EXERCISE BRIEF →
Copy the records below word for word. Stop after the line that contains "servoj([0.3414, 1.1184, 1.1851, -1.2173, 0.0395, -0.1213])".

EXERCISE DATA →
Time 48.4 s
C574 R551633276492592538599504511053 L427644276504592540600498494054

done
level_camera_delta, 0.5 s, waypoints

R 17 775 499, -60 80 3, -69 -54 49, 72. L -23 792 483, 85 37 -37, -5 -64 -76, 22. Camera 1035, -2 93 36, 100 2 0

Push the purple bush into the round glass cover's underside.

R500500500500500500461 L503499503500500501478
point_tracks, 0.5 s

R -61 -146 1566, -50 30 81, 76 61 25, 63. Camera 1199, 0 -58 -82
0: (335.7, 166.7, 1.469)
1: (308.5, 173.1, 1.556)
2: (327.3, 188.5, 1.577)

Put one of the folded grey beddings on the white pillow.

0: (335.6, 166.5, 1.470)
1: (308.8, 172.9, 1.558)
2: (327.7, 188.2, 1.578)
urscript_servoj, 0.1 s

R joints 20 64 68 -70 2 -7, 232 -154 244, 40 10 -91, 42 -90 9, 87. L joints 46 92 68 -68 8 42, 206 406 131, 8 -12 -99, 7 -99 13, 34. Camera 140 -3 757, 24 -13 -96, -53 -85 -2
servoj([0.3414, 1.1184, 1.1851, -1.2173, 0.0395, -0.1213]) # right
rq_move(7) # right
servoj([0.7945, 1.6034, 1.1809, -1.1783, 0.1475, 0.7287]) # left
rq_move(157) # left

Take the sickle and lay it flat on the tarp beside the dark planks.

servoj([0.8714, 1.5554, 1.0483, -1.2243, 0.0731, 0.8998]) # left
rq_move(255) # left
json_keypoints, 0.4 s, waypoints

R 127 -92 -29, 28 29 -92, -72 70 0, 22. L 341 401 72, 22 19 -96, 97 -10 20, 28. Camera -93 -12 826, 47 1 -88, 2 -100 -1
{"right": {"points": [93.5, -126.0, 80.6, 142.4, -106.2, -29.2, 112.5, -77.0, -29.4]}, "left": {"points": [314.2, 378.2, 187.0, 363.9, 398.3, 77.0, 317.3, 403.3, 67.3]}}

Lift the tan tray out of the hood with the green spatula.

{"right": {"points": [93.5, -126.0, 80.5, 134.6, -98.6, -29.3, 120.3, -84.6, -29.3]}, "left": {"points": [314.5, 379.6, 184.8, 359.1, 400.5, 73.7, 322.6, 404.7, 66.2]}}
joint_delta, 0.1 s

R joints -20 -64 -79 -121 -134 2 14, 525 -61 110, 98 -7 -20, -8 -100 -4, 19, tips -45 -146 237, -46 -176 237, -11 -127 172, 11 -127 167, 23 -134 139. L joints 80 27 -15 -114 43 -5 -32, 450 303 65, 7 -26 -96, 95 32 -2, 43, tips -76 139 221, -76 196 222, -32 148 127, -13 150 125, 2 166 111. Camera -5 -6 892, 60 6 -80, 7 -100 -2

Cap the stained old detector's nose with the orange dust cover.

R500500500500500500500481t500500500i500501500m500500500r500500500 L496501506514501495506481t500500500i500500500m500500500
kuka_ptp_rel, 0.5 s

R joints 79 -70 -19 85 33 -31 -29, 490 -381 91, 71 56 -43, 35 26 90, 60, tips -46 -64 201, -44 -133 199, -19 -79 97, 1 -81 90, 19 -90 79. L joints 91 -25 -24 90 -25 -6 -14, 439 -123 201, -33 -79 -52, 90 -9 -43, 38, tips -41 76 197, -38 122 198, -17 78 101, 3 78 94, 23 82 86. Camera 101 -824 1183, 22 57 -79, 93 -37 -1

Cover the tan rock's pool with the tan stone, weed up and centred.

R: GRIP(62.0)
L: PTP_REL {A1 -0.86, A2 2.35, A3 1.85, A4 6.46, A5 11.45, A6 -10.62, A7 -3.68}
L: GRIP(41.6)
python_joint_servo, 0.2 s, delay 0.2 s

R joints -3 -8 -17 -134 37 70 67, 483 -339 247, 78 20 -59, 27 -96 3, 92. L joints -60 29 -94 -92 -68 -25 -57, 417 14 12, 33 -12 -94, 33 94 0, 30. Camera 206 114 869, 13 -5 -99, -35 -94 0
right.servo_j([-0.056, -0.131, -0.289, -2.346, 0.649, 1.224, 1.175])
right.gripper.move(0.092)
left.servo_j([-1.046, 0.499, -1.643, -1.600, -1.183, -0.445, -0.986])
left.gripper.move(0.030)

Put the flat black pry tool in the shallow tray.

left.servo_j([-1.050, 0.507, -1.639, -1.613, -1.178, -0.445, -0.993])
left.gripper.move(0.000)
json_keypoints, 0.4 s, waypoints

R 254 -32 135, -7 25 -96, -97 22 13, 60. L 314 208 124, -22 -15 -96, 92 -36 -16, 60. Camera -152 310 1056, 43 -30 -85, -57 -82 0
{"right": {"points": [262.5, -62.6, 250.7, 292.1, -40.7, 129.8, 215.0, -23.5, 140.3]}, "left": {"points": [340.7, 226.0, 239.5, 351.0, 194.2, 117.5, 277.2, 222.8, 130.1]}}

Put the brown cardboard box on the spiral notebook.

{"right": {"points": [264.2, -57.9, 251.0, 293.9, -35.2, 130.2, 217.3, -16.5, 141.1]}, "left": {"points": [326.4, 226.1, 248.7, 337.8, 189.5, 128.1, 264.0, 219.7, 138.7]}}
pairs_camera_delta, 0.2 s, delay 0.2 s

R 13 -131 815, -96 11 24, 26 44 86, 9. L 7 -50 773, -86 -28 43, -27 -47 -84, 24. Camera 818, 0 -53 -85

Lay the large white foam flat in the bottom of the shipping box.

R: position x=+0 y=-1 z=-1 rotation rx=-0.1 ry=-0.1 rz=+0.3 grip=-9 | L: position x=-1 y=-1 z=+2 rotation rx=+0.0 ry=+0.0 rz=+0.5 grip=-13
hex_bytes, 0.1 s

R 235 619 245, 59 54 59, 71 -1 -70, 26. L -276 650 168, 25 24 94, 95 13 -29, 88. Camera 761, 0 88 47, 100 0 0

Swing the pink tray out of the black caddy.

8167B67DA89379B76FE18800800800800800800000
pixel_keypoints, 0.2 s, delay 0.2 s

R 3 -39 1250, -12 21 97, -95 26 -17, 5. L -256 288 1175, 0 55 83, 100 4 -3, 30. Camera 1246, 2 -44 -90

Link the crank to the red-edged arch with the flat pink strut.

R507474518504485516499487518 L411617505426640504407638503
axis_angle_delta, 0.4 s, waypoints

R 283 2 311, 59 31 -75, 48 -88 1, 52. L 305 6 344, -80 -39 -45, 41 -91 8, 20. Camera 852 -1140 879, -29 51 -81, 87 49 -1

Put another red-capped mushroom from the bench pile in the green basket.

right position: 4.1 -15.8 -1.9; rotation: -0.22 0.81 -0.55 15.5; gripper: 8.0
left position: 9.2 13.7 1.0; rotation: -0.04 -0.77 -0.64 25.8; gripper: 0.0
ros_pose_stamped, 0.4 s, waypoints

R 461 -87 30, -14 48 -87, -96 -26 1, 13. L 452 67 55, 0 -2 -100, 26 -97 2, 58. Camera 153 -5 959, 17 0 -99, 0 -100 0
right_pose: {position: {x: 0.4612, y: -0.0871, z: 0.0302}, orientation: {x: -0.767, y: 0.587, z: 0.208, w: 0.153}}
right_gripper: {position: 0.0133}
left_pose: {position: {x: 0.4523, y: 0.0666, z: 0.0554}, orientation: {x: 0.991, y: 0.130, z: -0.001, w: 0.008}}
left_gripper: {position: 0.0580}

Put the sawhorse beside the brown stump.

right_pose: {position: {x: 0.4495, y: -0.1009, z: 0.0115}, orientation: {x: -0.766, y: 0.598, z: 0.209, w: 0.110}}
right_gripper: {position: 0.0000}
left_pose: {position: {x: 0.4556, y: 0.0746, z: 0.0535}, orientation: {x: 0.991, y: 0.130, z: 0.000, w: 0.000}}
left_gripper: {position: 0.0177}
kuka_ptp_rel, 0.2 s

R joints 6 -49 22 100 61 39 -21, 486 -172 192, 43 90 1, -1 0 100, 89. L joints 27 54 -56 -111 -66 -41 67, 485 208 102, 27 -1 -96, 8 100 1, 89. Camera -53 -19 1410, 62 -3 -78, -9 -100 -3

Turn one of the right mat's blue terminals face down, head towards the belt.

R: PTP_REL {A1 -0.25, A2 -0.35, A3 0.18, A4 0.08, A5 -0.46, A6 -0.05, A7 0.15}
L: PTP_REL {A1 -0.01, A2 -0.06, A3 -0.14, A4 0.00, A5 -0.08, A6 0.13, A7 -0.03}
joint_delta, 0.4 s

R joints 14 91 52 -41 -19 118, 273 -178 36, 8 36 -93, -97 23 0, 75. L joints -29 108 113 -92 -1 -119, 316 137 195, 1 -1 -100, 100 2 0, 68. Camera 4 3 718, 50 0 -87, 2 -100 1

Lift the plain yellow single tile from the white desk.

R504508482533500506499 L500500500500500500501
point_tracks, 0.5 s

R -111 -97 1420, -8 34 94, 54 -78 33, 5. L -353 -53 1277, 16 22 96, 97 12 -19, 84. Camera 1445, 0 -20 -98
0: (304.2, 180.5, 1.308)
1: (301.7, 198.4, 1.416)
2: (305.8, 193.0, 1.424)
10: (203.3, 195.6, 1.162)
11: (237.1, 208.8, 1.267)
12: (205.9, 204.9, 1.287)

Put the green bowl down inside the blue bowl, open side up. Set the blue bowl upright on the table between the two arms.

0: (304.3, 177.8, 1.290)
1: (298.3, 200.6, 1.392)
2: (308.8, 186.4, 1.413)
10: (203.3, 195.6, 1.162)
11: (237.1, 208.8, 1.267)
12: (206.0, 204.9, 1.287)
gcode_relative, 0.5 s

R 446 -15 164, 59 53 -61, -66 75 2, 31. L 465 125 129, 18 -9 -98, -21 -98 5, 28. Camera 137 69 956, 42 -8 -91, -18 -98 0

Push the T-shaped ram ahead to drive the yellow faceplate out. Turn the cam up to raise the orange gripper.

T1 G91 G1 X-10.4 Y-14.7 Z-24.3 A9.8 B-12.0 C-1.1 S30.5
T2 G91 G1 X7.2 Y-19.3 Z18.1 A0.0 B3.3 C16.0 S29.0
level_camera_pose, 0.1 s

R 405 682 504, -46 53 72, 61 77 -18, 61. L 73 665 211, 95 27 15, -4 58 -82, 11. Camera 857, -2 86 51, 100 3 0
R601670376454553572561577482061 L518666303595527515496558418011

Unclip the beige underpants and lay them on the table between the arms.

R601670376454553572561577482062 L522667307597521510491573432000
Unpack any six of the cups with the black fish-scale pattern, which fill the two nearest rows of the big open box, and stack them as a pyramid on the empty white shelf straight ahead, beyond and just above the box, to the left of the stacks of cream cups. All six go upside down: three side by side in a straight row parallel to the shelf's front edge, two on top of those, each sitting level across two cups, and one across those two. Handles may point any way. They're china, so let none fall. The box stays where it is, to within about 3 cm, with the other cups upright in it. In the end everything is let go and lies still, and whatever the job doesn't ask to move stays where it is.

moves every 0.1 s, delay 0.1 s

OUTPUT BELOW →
Time 48.4 s
C574 R551633276492592538599504511053 L427644276504592540600498494054

done
level_camera_delta, 0.5 s, waypoints

R 17 775 499, -60 80 3, -69 -54 49, 72. L -23 792 483, 85 37 -37, -5 -64 -76, 22. Camera 1035, -2 93 36, 100 2 0

Push the purple bush into the round glass cover's underside.

R500500500500500500461 L503499503500500501478
point_tracks, 0.5 s

R -61 -146 1566, -50 30 81, 76 61 25, 63. Camera 1199, 0 -58 -82
0: (335.7, 166.7, 1.469)
1: (308.5, 173.1, 1.556)
2: (327.3, 188.5, 1.577)

Put one of the folded grey beddings on the white pillow.

0: (335.6, 166.5, 1.470)
1: (308.8, 172.9, 1.558)
2: (327.7, 188.2, 1.578)
urscript_servoj, 0.1 s

R joints 20 64 68 -70 2 -7, 232 -154 244, 40 10 -91, 42 -90 9, 87. L joints 46 92 68 -68 8 42, 206 406 131, 8 -12 -99, 7 -99 13, 34. Camera 140 -3 757, 24 -13 -96, -53 -85 -2
servoj([0.3414, 1.1184, 1.1851, -1.2173, 0.0395, -0.1213]) # right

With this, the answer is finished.